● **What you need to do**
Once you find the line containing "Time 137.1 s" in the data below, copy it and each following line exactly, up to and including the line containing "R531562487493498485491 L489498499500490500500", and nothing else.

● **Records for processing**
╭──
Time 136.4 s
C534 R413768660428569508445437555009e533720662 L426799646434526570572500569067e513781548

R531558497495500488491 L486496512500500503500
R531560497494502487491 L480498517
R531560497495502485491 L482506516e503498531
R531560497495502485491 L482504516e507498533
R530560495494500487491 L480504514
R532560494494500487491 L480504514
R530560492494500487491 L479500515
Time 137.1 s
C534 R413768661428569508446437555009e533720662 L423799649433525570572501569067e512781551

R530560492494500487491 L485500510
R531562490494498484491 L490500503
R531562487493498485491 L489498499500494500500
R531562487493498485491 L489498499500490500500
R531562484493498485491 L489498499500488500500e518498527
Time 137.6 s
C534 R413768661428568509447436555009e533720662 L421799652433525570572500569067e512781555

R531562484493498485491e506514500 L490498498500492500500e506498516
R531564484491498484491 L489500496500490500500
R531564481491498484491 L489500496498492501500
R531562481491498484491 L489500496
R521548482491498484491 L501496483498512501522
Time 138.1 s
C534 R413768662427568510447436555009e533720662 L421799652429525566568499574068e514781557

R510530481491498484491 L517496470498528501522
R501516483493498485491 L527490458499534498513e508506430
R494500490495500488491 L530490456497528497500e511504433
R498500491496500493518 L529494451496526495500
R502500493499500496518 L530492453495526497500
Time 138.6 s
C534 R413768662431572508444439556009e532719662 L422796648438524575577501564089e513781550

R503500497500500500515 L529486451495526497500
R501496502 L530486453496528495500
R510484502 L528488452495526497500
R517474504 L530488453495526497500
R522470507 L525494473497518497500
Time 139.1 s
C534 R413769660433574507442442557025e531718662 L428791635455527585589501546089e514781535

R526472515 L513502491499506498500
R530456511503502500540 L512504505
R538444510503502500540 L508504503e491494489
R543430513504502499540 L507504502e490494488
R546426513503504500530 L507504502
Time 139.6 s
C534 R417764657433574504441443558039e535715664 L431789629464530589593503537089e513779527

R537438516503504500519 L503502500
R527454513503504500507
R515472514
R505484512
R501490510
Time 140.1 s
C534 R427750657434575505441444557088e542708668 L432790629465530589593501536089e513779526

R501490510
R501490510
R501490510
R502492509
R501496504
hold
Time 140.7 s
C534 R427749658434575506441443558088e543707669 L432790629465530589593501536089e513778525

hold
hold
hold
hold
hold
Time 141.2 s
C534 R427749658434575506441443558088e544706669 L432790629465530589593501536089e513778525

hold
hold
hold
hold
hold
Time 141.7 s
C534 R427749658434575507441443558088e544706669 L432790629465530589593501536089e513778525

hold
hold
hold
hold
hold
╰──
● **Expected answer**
Time 137.1 s
C534 R413768661428569508446437555009e533720662 L423799649433525570572501569067e512781551

R530560492494500487491 L485500510
R531562490494498484491 L490500503
R531562487493498485491 L489498499500494500500
R531562487493498485491 L489498499500490500500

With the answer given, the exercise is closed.